BRIEF DESCRIPTION OF THE DRAWINGS
[0005] FIGS. 1A-1D illustrate an example mobile telephone, an
example media player, an example personal computer, and an example
display that each include an example display screen that can be
scanned according to embodiments of the disclosure.
[0006] FIG. 2 illustrates an example arrangement of pixel
electrodes in an example display screen.
[0007] FIG. 3 illustrates the appearance of visual artifacts in an
example scanning operation in which rows can be scanned in a
line-by-line sequential order.
[0008] FIG. 4 shows another representation of the example scanning
operation shown in FIG. 3.
[0009] FIG. 5 illustrates an example scanning operation to update
an image frame of a display using an example scanning order
including a 2-line (or 2-dot) inversion scheme.
[0010] FIG. 6 illustrates an example scanning operation using an
example scanning order according to various embodiments.
[0011] FIG. 7 is a block diagram of an example computing system
that illustrates one implementation of an example scanning system
of a display screen according to embodiments of the disclosure.
DETAILED DESCRIPTION
[0012] In the following description of example embodiments,
reference is made to the accompanying drawings which form a part
hereof, and in which it is shown by way of illustration specific
embodiments in which embodiments of the disclosure can be
practiced.

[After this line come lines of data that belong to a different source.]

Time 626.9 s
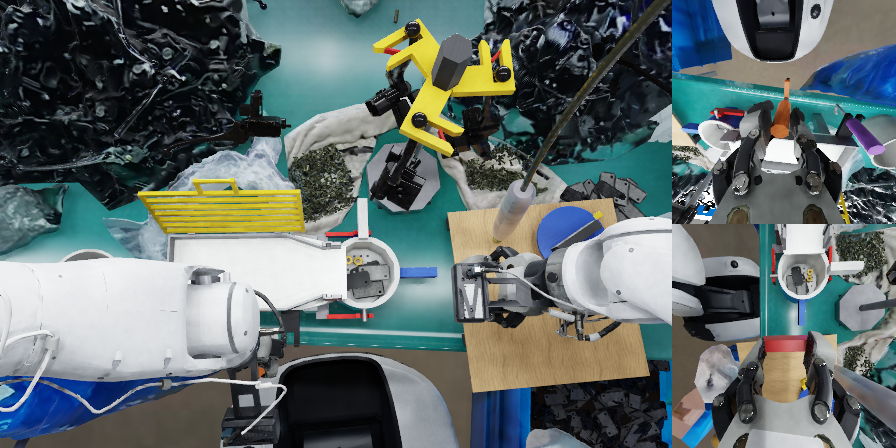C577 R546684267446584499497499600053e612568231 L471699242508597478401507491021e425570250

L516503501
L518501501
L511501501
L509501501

It is to be understood that other embodiments can be
used and structural changes can be made without departing from the
scope of the embodiments of this disclosure.

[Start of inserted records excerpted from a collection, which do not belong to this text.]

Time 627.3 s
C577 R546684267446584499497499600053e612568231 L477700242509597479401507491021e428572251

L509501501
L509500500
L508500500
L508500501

[0013] The following description includes examples of scanning
lines (e.g., rows) of sub-pixels of a display screen by applying
voltages to pixel electrodes of adjacent sub-pixels in different
lines such that polarity changes in opposite directions can occur
in two sub-pixels that are adjacent to a particular sub-pixel. For
example, a positive-polarity voltage can be applied to the pixel
electrode of one sub-pixel that is adjacent to a particular
sub-pixel. The application of positive-polarity voltage can swing
the polarity of the pixel electrode from negative to positive,
i.e., a positive direction change. A negative-polarity voltage can
be applied to another sub-pixel that is adjacent to the particular
sub-pixel, swinging the polarity of the pixel electrode from
positive to negative, i.e., a negative direction change. In this
way, for example, a change in brightness of the particular
sub-pixel that may result from a voltage swing one direction in an
adjacent sub-pixel may be offset by a change in brightness of the
particular sub-pixel that may result from a voltage swing in
another adjacent sub-pixel.
[0014] FIGS. 1A-1D show example systems that can include display
screens that can be scanned according to embodiments of the
disclosure. FIG. 1A illustrates an example mobile telephone 136
that includes a display screen 124. FIG. 1B illustrates an example
digital media player 140 that includes a display screen 126. FIG.

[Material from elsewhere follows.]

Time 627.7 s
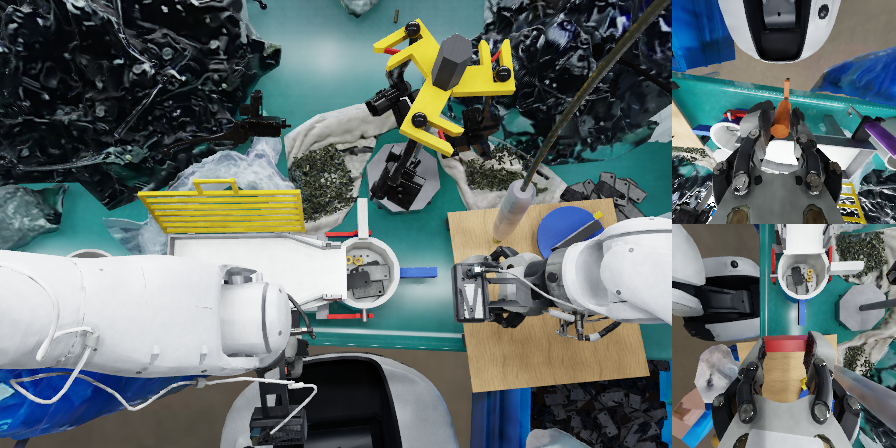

1C illustrates an example personal computer 144 that includes a
display screen 128. FIG. 1D illustrates an example display screen
150, such as a stand-alone display. In some embodiments, display
screens 124, 126, 128, and 150 can be touch screens that include
touch sensing circuitry. In some embodiments, touch sensing
circuitry can be integrated into the display pixels.
[0015] FIG. 1D illustrates some details of example display screen
150. FIG. 1D includes a magnified view of display screen 150 that
shows multiple display pixels 153, each of which can include
multiple display sub-pixels, such as red (R), green (G), and blue
(B) sub-pixels in an RGB display. Although various embodiments are
described with respect to display pixels, one skilled in the art
would understand that the term display pixels (or simply "pixels")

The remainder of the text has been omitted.